4 Voir à l’appendice, le texte de cette lettre.

5 Joan PETRO. Perull a la reraguarda. Edicions Llibertat. Mataro, 1936. Voici les mots exacts à la page 6 : « ... J’affirme avec pleine responsabilité que tous les secteurs antifascistes, en commençant par Estat Catalá et en finissant par le P. O. U. M., en passant par la Gauche Républicaine et par le P. S. O. C., ont donné un contingent de voleurs et d’assassins égal, au moins, à celui donné par la C. N. T. et la F. A. I. »

6 PEIRÓ, op. cit., p. 69-71 et passim.

7 Dans le but de démontrer qu’on a sauvé les objets d’art religieux en Catalogne, la Généralité a organisée à Paris, à partir du mois de mars 1936, une Exposition d’Art catalan ancien. Les pièces exposées étaient, pour la plupart, déjà dans les Musées. Une petite part, des objets d’orfèvrerie spécialement, ont été sauvés de la destruction et du vol : ce n’est qu’une petite part de ce qui a disparu. D’ailleurs, ce n’est pas dans les collections et les Musées que l’œuvre d’art religieux a sa vie propre, mais dans les églises, aujourd’hui dépouillées. Voire l’appendice no VI.

8 Voir l’Appendice III.

9 Voir à l’appendice IV son récit.

10 Au moment où nous corrigeons les épreuves de ce livre, un autre « appel » vient jeter de nouveau le trouble dans les consciences. Cette fois le prétexte est le bombardement de Guernica, alors qu’on a déjà prouvé que la destruction de la ville sacrée des Basques est due aux Rouges avant de se retirer, continuant ainsi l’emploi de la tactique destructive déjà employée par eux, comme tout le monde sait, à Irun et à Eibar.

Nous voyons avec grande peine, signant cet appel, les noms de François Mauriac, Charles Du Bos, Gabriel Marcel, Jacques Maritain, Jean de Pange, etc. « Rien ne justifie, rien n’excuse – disent-ils – des bombardements de villes ouvertes... » Et ils adressent un « appel angoissé... pour que cesse immédiatement le massacre des non-combattants ».

Parfait, absolument d’accord. Mais alors on se demande pourquoi ces écrivains catholiques n’ont pas protesté contre le bombardement des cathédrales de Saragosse et de Palma de Majorque et des villes ouvertes comme Valladolid ; les massacres de non-combattants comme ceux de Malaga, Madrid, Barcelone et partout dans la zone rouge ; les massacres d’otages à Bilbao, à Barcelone, à Tarragone ; l’extermination du clergé et la destruction des églises, par milliers et milliers de cas, dans la zone rouge. Nous lançons aussi un pourquoi angoissé.

Par suite de l’occupation de Biscaye par l’armée blanche, nous venons d’apprendre ce que sont devenus les édifices religieux, en pays basque, sous la domination des milices rouges.

Lorsque les milices rouges occupaient encore Durango, elles consentirent à ce que l’église de Sante Maria de Uribarri soit occupée et profanée : elle servit de poudrière d’abord et de magasin d’intendance ensuite.
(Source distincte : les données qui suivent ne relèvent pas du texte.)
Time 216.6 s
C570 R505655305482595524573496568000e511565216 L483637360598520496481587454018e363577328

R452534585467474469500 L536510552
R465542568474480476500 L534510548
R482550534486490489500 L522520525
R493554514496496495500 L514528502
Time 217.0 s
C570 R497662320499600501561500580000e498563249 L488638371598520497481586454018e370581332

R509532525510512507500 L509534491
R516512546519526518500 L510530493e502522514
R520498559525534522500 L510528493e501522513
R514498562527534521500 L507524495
Les couvents furent également occupés et transformés en casernes pour les miliciens rouges. L’église Sainte-Anne fut transformée en écurie et l’église de Tabira fut profanée ; la statue de saint Pierre y fut fusillée et décapitée.

11 La visite s’est reproduite, en avril, avec le doyen de Canterbury en tête, et les mêmes résultats pour la propagande rouge.
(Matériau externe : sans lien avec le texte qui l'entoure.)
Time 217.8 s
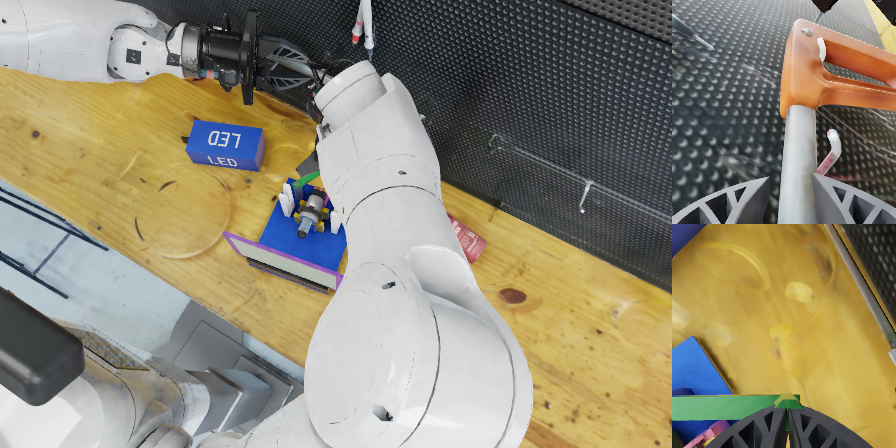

12 Le journal officiel du gouvernement de la Generalitat a publié déjà plusieurs listes des localités catalanes, qui portaient le nom d’un saint, et qui ont été changés par d’autres noms laïques. Le journal El Diluvio a publié la liste de 79 noms changés.
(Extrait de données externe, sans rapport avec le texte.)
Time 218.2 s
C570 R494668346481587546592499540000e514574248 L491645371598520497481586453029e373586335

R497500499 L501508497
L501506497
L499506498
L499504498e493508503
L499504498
13 Et la Junta de Défense de Madrid a ouvert hune chapelle protestante un dimanche matin pour que la comtesse Attlee, qui était aussi partie en mission, puisse entendre le service divin. Cela prouve seulement qu’on soigne la propagande en Angleterre.

14 Louis BERTRAND, l’Espagne de toujours, dans la Revue universelle du 15 février 1937.

15 Le texte original de cette lettre ouverte a été publié en espagnol par l’imprimerie Bescansa, de Pampelune.

16 Il convient d’expliquer cette affirmation du docteur Gomà : Le standing de vie de l’ouvrier espagnol dans le Nord et en Catalogne était égal ou supérieur à celui de l’ouvrier européen le mieux payé, non seulement par la rétribution du travail, mais aussi par le degré de son bien-être, auquel contribuait le climat, le bon marché des loyers et de quelques produits alimentaires, etc.